Relations avec la Communauté andine : six documents stratégiques de coopération avec la Communauté andine viennent d'être adoptés par la Commission. Couvrant la période 2002-2006, ils donneront lieu à une contribution communautaire représentant 420 millions d'euros pour des actions de lutte contre la pauvreté, contre la drogue, de soutien à la mise en place d'institutions politiques stables ou encore à l'intégration régionale afin de parvenir à établir une zone de paix (communiqué du 17/05/2002).

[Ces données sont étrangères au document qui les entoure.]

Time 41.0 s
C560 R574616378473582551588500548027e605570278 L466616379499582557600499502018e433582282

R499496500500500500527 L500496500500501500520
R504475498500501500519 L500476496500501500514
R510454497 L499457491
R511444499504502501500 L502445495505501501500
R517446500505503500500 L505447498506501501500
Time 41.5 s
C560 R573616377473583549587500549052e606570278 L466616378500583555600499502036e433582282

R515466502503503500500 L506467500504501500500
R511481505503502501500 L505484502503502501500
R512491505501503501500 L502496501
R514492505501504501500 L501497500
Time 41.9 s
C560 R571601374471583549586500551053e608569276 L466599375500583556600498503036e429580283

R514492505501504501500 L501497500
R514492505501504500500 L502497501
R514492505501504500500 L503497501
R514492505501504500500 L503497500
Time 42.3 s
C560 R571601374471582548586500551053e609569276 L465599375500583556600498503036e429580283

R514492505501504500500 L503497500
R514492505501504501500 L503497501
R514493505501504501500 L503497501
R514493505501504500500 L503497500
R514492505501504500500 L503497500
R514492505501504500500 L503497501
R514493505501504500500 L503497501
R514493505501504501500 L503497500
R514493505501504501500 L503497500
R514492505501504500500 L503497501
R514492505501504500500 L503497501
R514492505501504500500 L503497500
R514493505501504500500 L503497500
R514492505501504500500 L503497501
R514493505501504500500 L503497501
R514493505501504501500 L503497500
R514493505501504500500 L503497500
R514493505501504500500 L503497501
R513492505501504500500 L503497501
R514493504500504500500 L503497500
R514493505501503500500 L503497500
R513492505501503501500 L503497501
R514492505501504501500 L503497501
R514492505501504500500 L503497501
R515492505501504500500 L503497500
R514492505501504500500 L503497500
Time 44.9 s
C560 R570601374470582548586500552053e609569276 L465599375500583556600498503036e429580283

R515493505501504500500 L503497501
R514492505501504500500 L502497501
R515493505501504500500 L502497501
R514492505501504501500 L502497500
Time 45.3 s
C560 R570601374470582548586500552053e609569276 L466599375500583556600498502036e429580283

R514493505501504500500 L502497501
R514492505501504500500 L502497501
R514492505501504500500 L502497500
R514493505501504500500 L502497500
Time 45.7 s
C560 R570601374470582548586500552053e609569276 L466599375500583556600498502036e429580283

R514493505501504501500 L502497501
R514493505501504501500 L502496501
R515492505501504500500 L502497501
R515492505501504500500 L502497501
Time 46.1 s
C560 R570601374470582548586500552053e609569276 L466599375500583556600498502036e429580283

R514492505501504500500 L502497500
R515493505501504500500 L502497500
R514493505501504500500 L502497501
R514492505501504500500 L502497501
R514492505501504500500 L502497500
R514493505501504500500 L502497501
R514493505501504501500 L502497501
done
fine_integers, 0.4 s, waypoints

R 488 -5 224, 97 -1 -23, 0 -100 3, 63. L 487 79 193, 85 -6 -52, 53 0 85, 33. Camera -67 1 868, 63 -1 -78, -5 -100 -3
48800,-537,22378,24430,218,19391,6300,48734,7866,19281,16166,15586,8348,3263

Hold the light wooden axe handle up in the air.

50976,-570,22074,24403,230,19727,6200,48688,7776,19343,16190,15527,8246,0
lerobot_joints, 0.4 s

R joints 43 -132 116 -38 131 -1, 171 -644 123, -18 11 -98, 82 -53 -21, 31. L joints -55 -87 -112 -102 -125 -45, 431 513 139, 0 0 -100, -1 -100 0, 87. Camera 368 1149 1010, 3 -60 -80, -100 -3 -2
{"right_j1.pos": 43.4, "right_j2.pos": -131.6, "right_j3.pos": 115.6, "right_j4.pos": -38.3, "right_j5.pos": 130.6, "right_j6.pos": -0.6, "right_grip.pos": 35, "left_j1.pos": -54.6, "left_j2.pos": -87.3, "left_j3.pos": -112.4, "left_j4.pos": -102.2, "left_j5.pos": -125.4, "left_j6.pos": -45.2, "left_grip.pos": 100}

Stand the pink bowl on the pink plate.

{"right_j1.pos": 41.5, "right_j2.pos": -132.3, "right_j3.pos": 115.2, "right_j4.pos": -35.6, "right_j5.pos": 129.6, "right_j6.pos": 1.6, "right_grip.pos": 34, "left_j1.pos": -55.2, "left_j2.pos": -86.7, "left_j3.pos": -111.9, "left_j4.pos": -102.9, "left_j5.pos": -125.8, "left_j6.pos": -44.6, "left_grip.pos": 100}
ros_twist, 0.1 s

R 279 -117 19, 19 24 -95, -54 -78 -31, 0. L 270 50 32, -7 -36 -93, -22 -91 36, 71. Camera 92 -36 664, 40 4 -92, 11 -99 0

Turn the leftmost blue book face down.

Rapport sur le marché intérieur : périodiquement, la Commission publie un rapport faisant le point sur l'avancement de la réalisation du marché intérieur. Le dernier en date fait état de progrès modestes dans la transposition des directives par les états, les " mauvais " élèves dans ce domaine étant la France et l'Allemagne, avec pour la première, la particularité qu'elle représente également, avec l'Italie, près de 30% de l'ensemble des infractions aux règles du marché intérieur. Le rapport montre aussi qu'il subsiste d'importants écarts de prix entre les différents états membres pour les produits alimentaires, les produits de consommation courante et les articles ménagers. Si l'on prend pour base un taux de 100, on apprend ainsi, par exemple, que le prix de l'eau minérale évian varie de 189 en Finlande (pays où elles est la moins chère) à 444,3 en France (pays le plus cher), des spaghetti barilla de 138 en Suède à 592,3 en Italie ou encore de la mousse à raser nivéa de 142 au Royaume-Uni à 811,8 en France (pour plus d'information :www.europa.eu.int/comm/internal_market/fr/ update/score/index.htm)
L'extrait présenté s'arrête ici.